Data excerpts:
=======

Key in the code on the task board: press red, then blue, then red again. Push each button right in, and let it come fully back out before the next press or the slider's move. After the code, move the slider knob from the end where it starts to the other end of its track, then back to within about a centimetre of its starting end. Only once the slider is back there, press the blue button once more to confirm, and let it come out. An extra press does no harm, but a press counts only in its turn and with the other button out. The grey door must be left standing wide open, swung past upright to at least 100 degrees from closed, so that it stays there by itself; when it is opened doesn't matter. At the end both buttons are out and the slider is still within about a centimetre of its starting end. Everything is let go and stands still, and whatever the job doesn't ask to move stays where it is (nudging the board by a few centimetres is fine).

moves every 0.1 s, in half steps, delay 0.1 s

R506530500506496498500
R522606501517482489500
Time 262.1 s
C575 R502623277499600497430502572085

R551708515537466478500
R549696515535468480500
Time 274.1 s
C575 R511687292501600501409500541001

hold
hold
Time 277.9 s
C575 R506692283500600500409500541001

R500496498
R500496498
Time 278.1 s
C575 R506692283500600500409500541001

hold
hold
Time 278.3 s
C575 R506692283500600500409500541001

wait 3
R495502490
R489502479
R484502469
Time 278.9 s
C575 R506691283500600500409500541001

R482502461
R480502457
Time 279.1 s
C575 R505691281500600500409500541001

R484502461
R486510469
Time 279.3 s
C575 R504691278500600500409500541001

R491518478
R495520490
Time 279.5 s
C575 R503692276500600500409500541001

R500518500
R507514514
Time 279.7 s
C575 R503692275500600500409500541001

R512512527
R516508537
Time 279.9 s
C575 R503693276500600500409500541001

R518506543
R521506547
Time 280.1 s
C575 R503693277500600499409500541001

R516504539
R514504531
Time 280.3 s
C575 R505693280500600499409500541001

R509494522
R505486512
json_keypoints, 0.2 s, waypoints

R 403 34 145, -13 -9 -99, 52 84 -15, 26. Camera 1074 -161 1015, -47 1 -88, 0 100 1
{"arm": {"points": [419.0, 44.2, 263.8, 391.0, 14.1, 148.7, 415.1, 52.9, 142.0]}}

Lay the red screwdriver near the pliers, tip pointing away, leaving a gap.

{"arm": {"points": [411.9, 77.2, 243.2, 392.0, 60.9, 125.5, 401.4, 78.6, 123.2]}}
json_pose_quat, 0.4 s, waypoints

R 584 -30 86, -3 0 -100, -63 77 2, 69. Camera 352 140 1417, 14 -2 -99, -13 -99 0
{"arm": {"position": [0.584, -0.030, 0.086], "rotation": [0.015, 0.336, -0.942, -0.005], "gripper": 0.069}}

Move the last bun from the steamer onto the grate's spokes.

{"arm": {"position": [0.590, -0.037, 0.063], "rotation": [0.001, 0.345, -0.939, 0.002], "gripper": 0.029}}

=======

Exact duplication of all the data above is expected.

Key in the code on the task board: press red, then blue, then red again. Push each button right in, and let it come fully back out before the next press or the slider's move. After the code, move the slider knob from the end where it starts to the other end of its track, then back to within about a centimetre of its starting end. Only once the slider is back there, press the blue button once more to confirm, and let it come out. An extra press does no harm, but a press counts only in its turn and with the other button out. The grey door must be left standing wide open, swung past upright to at least 100 degrees from closed, so that it stays there by itself; when it is opened doesn't matter. At the end both buttons are out and the slider is still within about a centimetre of its starting end. Everything is let go and stands still, and whatever the job doesn't ask to move stays where it is (nudging the board by a few centimetres is fine).

moves every 0.1 s, in half steps, delay 0.1 s

R506530500506496498500
R522606501517482489500
Time 262.1 s
C575 R502623277499600497430502572085

R551708515537466478500
R549696515535468480500
Time 274.1 s
C575 R511687292501600501409500541001

hold
hold
Time 277.9 s
C575 R506692283500600500409500541001

R500496498
R500496498
Time 278.1 s
C575 R506692283500600500409500541001

hold
hold
Time 278.3 s
C575 R506692283500600500409500541001

wait 3
R495502490
R489502479
R484502469
Time 278.9 s
C575 R506691283500600500409500541001

R482502461
R480502457
Time 279.1 s
C575 R505691281500600500409500541001

R484502461
R486510469
Time 279.3 s
C575 R504691278500600500409500541001

R491518478
R495520490
Time 279.5 s
C575 R503692276500600500409500541001

R500518500
R507514514
Time 279.7 s
C575 R503692275500600500409500541001

R512512527
R516508537
Time 279.9 s
C575 R503693276500600500409500541001

R518506543
R521506547
Time 280.1 s
C575 R503693277500600499409500541001

R516504539
R514504531
Time 280.3 s
C575 R505693280500600499409500541001

R509494522
R505486512
json_keypoints, 0.2 s, waypoints

R 403 34 145, -13 -9 -99, 52 84 -15, 26. Camera 1074 -161 1015, -47 1 -88, 0 100 1
{"arm": {"points": [419.0, 44.2, 263.8, 391.0, 14.1, 148.7, 415.1, 52.9, 142.0]}}

Lay the red screwdriver near the pliers, tip pointing away, leaving a gap.

{"arm": {"points": [411.9, 77.2, 243.2, 392.0, 60.9, 125.5, 401.4, 78.6, 123.2]}}
json_pose_quat, 0.4 s, waypoints

R 584 -30 86, -3 0 -100, -63 77 2, 69. Camera 352 140 1417, 14 -2 -99, -13 -99 0
{"arm": {"position": [0.584, -0.030, 0.086], "rotation": [0.015, 0.336, -0.942, -0.005], "gripper": 0.069}}

Move the last bun from the steamer onto the grate's spokes.

{"arm": {"position": [0.590, -0.037, 0.063], "rotation": [0.001, 0.345, -0.939, 0.002], "gripper": 0.029}}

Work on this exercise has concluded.